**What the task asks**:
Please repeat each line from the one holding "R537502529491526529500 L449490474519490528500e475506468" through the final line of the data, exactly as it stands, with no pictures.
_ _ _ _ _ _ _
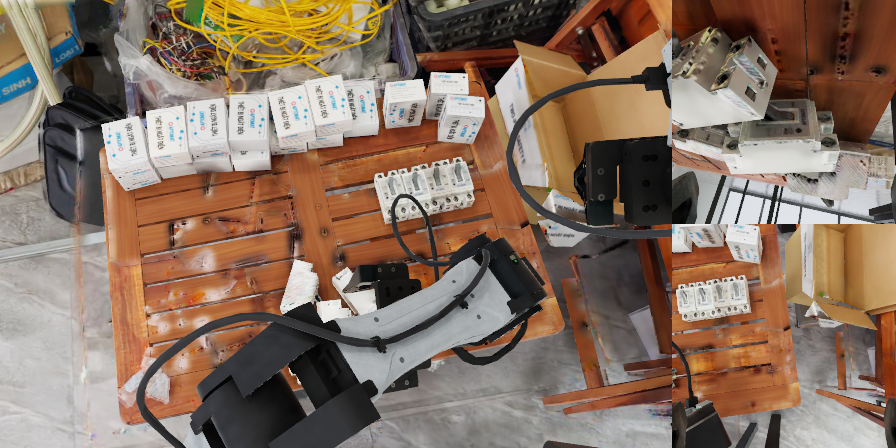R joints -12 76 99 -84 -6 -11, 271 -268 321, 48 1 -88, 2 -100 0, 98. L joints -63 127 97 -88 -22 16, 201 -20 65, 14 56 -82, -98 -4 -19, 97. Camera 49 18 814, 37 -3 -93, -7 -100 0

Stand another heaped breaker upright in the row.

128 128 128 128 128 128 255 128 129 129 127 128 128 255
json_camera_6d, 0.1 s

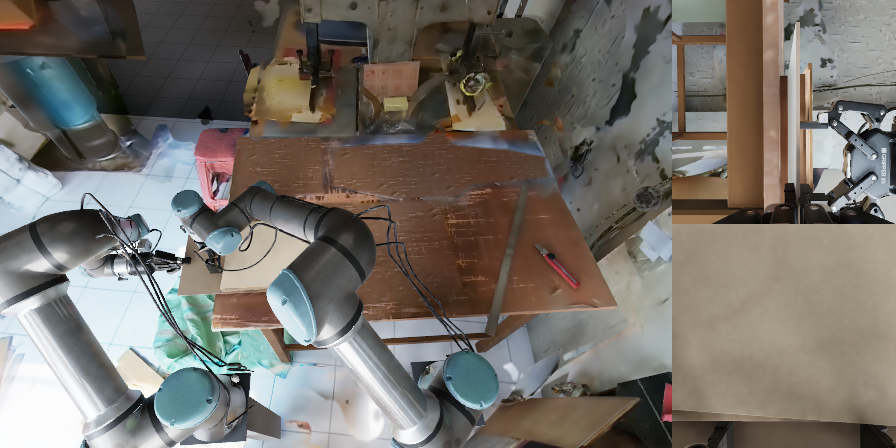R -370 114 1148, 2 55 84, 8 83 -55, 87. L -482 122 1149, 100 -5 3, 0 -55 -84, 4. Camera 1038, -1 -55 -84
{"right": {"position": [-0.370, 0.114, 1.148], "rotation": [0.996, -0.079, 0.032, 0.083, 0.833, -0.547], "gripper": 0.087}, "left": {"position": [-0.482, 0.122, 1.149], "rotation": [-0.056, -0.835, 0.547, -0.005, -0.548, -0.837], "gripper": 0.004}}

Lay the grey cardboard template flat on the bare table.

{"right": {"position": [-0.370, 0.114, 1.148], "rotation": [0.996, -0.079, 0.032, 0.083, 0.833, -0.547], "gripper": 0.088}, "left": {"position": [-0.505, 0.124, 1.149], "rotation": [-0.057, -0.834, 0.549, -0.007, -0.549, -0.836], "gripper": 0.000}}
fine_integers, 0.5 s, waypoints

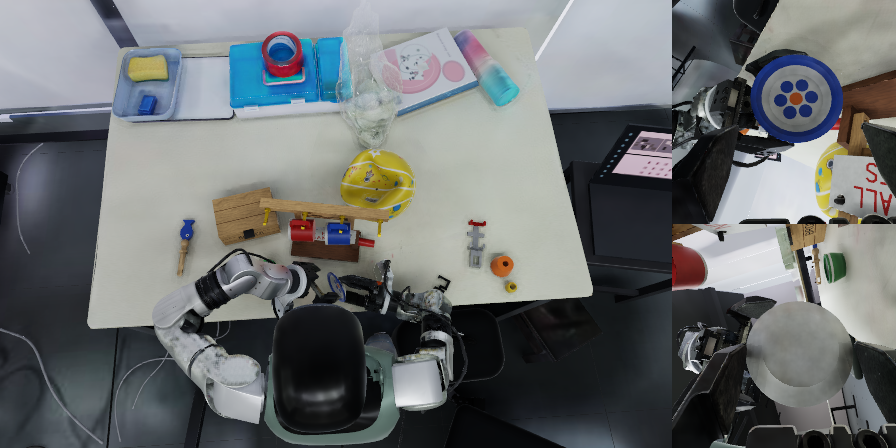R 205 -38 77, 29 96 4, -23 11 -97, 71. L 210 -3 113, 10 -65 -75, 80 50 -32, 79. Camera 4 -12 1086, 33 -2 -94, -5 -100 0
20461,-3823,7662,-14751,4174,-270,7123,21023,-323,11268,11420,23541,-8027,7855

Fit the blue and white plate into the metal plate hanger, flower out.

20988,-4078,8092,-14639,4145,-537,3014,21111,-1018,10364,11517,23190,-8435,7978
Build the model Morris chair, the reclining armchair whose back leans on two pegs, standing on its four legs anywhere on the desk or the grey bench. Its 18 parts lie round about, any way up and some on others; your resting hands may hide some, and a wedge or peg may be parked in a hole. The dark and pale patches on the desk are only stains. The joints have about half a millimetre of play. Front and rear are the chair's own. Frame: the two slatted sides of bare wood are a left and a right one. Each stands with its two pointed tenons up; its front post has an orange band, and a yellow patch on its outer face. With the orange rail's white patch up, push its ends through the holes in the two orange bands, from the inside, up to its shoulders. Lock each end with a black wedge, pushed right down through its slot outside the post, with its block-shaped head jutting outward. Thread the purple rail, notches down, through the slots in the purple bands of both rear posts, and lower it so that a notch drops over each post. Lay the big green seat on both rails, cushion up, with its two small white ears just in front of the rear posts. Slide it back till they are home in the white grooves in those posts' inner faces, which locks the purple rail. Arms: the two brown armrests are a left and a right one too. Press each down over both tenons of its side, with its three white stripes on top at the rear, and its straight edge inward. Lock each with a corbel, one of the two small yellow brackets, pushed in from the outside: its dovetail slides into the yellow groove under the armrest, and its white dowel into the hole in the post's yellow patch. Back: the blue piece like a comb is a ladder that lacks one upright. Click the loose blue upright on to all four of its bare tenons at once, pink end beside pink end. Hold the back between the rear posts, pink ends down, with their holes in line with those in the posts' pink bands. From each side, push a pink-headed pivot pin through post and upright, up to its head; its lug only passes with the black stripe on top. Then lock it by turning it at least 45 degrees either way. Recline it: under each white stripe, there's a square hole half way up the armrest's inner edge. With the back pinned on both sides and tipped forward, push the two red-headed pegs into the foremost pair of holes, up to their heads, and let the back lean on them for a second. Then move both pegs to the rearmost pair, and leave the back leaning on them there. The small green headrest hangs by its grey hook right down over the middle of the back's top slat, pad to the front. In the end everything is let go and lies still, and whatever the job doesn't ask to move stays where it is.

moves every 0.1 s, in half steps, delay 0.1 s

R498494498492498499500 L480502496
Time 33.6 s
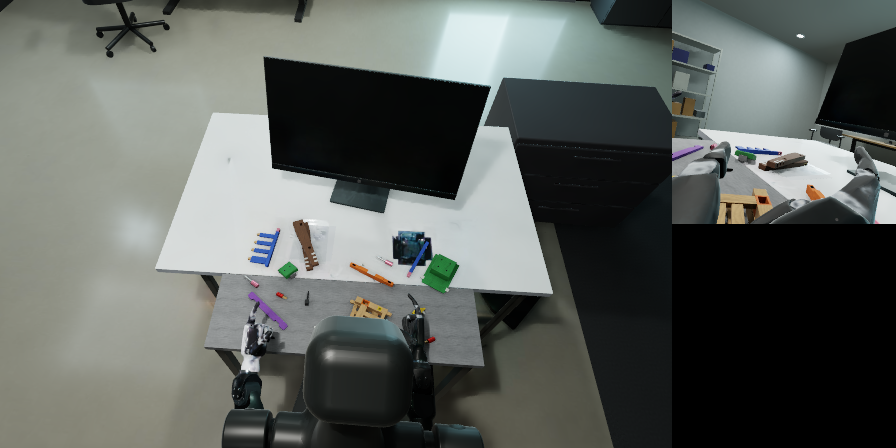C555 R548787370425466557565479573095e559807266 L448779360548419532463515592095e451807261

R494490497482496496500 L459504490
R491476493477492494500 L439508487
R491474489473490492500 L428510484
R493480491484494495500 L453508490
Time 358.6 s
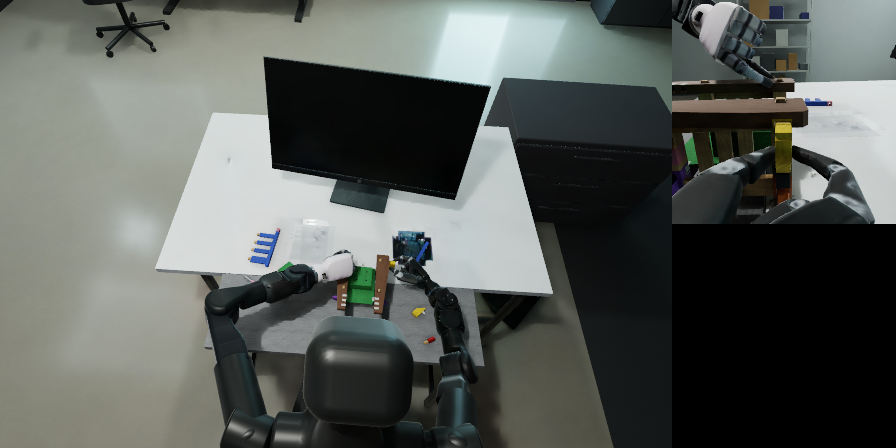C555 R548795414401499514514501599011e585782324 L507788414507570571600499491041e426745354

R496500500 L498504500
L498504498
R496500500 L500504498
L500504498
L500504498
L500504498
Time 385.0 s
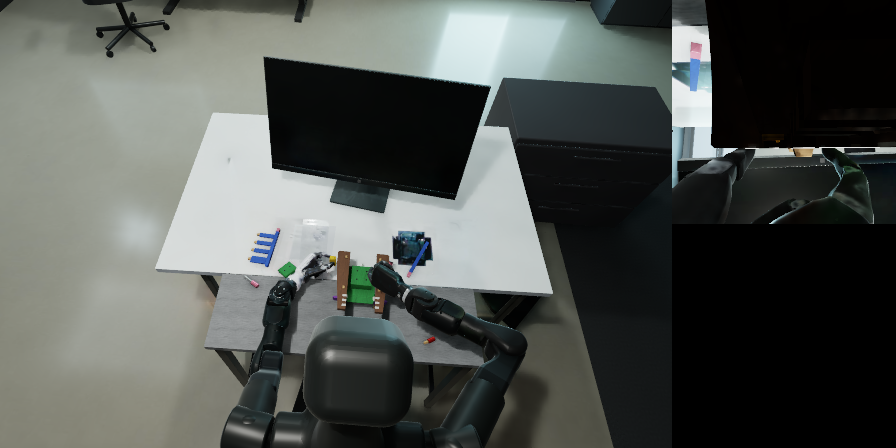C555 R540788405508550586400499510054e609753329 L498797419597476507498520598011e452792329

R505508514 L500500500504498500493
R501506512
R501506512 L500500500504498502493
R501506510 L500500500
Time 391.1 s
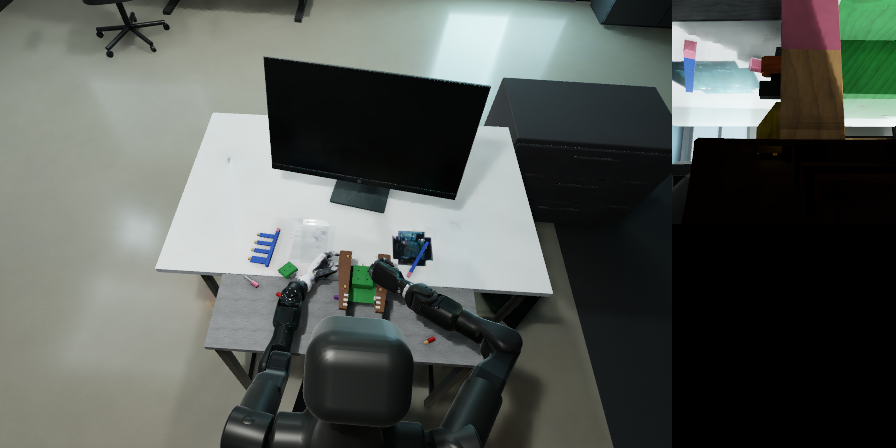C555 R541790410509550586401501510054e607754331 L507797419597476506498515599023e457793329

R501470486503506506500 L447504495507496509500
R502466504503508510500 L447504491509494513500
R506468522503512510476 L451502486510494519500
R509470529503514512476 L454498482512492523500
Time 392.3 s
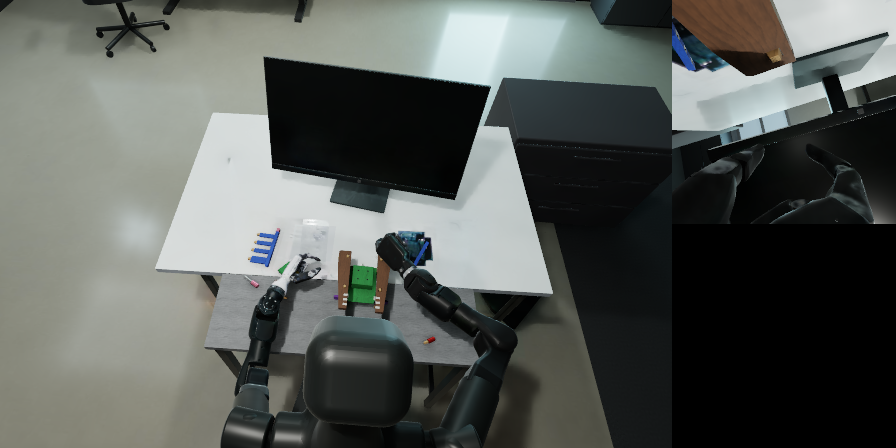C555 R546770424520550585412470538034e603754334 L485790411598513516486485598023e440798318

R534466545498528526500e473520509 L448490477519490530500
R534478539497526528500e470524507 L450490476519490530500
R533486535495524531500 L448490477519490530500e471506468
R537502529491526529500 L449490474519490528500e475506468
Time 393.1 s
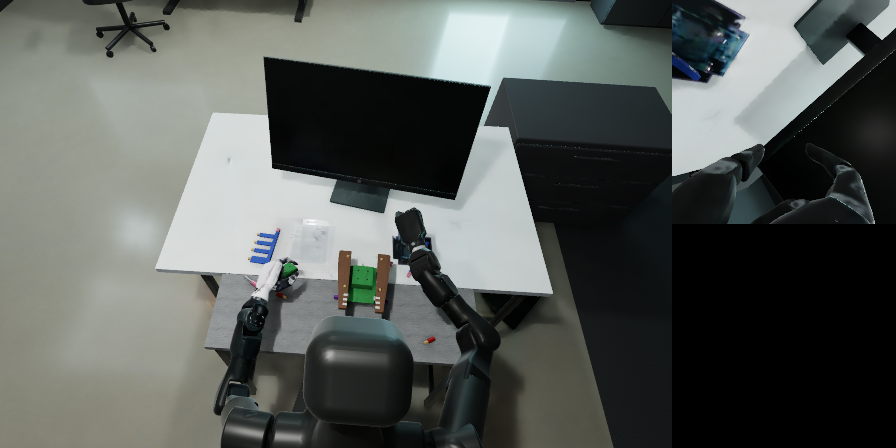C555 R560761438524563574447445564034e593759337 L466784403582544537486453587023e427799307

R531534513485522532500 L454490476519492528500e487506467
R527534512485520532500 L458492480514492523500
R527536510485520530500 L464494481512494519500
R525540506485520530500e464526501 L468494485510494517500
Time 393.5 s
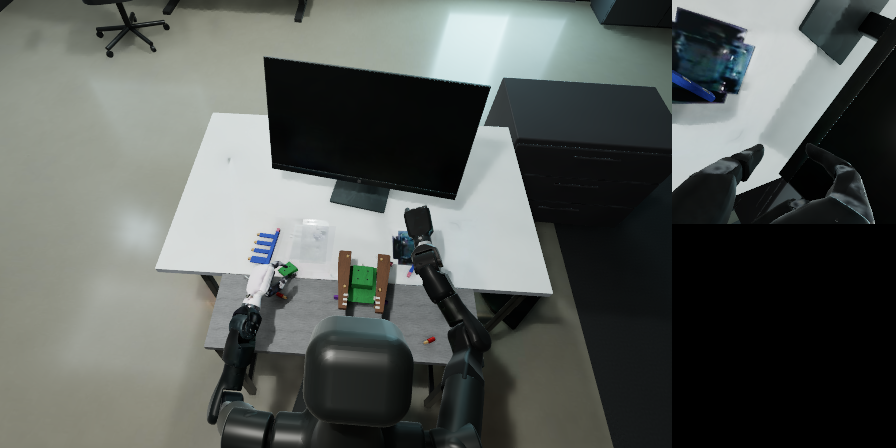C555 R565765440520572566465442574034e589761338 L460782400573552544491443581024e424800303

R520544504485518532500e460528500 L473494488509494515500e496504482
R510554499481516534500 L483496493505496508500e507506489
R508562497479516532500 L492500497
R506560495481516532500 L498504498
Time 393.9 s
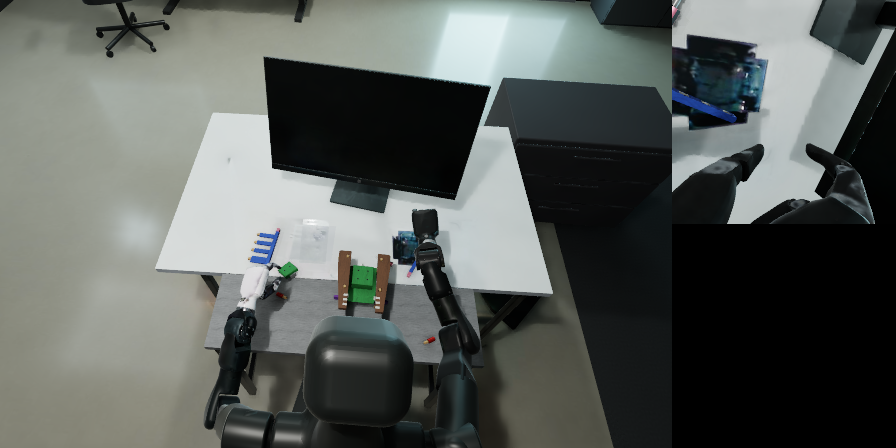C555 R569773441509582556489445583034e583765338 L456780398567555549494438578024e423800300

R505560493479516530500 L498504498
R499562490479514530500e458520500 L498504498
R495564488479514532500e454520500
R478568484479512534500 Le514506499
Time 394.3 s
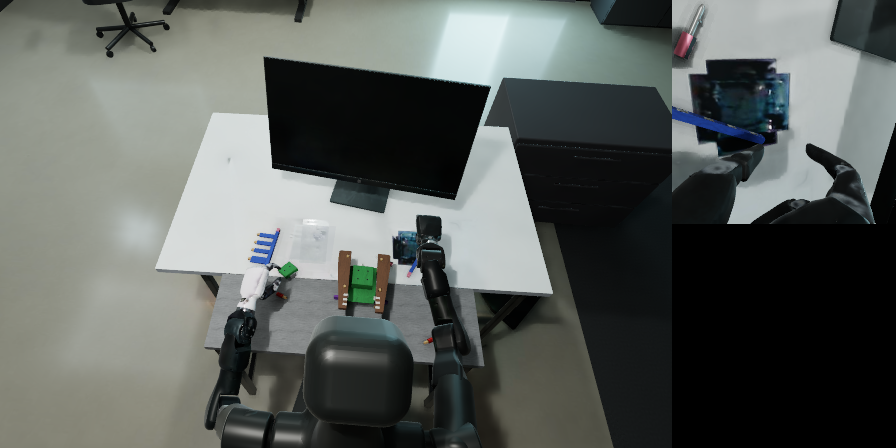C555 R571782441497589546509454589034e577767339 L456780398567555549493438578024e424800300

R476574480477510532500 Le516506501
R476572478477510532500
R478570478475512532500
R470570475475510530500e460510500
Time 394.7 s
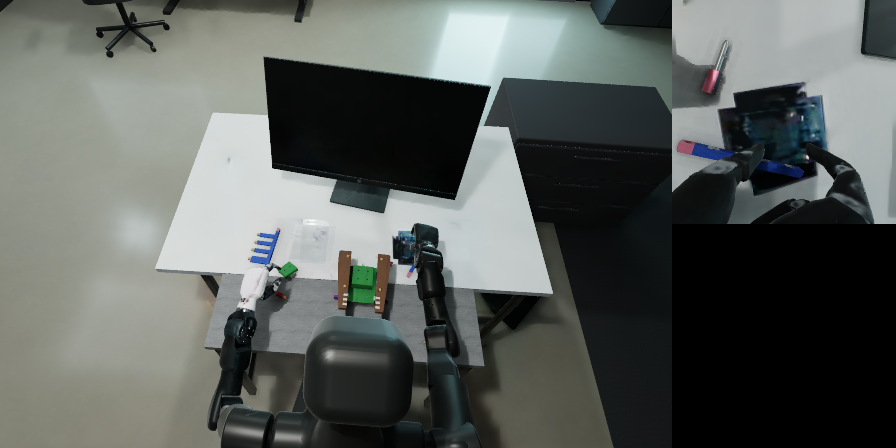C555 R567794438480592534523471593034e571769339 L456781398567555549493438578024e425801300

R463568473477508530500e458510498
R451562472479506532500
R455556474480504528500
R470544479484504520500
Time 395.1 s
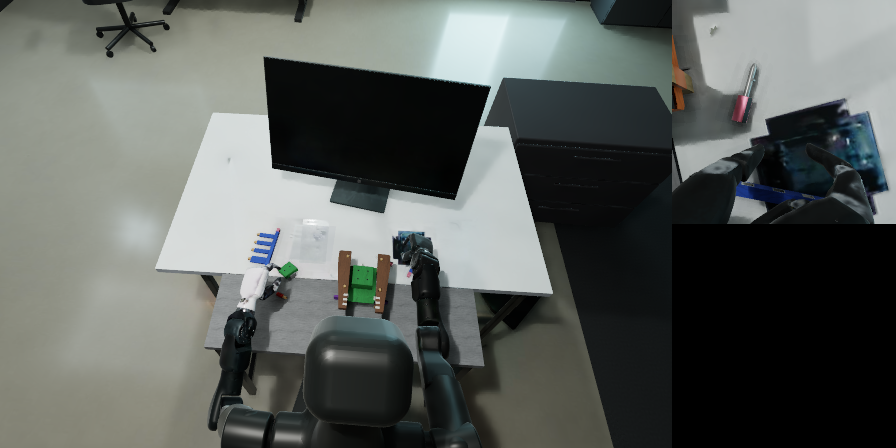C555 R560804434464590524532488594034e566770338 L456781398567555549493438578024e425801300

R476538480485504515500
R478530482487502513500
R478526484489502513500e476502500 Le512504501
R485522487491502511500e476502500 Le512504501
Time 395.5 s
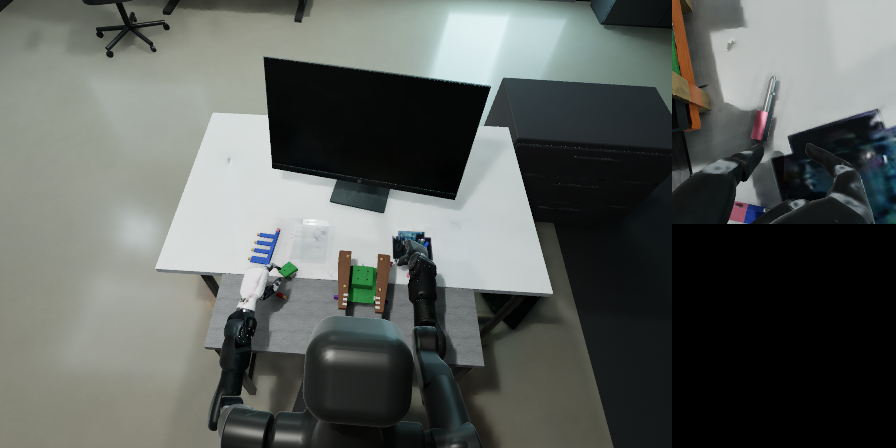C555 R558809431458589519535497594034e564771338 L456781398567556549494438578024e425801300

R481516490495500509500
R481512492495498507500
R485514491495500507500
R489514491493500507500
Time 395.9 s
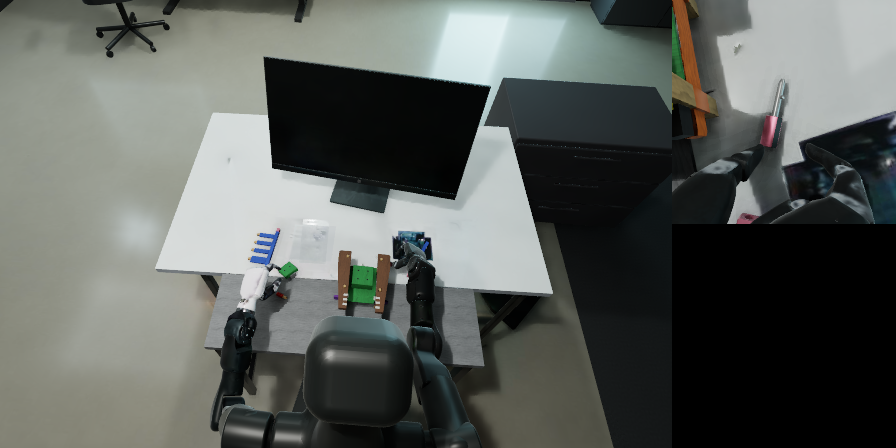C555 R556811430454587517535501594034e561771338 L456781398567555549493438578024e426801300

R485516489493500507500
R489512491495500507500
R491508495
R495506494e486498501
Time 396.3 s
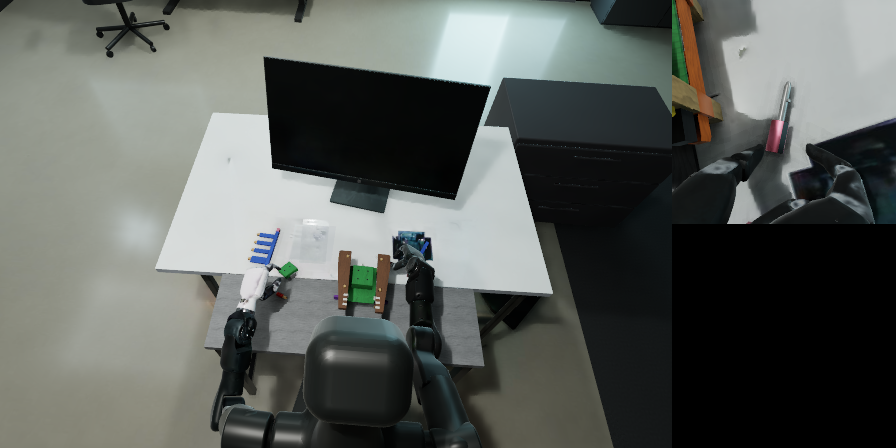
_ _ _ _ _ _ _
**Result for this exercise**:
R537502529491526529500 L449490474519490528500e475506468
Time 393.1 s
C555 R560761438524563574447445564034e593759337 L466784403582544537486453587023e427799307

R531534513485522532500 L454490476519492528500e487506467
R527534512485520532500 L458492480514492523500
R527536510485520530500 L464494481512494519500
R525540506485520530500e464526501 L468494485510494517500
Time 393.5 s
C555 R565765440520572566465442574034e589761338 L460782400573552544491443581024e424800303

R520544504485518532500e460528500 L473494488509494515500e496504482
R510554499481516534500 L483496493505496508500e507506489
R508562497479516532500 L492500497
R506560495481516532500 L498504498
Time 393.9 s
C555 R569773441509582556489445583034e583765338 L456780398567555549494438578024e423800300

R505560493479516530500 L498504498
R499562490479514530500e458520500 L498504498
R495564488479514532500e454520500
R478568484479512534500 Le514506499
Time 394.3 s
C555 R571782441497589546509454589034e577767339 L456780398567555549493438578024e424800300

R476574480477510532500 Le516506501
R476572478477510532500
R478570478475512532500
R470570475475510530500e460510500
Time 394.7 s
C555 R567794438480592534523471593034e571769339 L456781398567555549493438578024e425801300

R463568473477508530500e458510498
R451562472479506532500
R455556474480504528500
R470544479484504520500
Time 395.1 s
C555 R560804434464590524532488594034e566770338 L456781398567555549493438578024e425801300

R476538480485504515500
R478530482487502513500
R478526484489502513500e476502500 Le512504501
R485522487491502511500e476502500 Le512504501
Time 395.5 s
C555 R558809431458589519535497594034e564771338 L456781398567556549494438578024e425801300

R481516490495500509500
R481512492495498507500
R485514491495500507500
R489514491493500507500
Time 395.9 s
C555 R556811430454587517535501594034e561771338 L456781398567555549493438578024e426801300

R485516489493500507500
R489512491495500507500
R491508495
R495506494e486498501
Time 396.3 s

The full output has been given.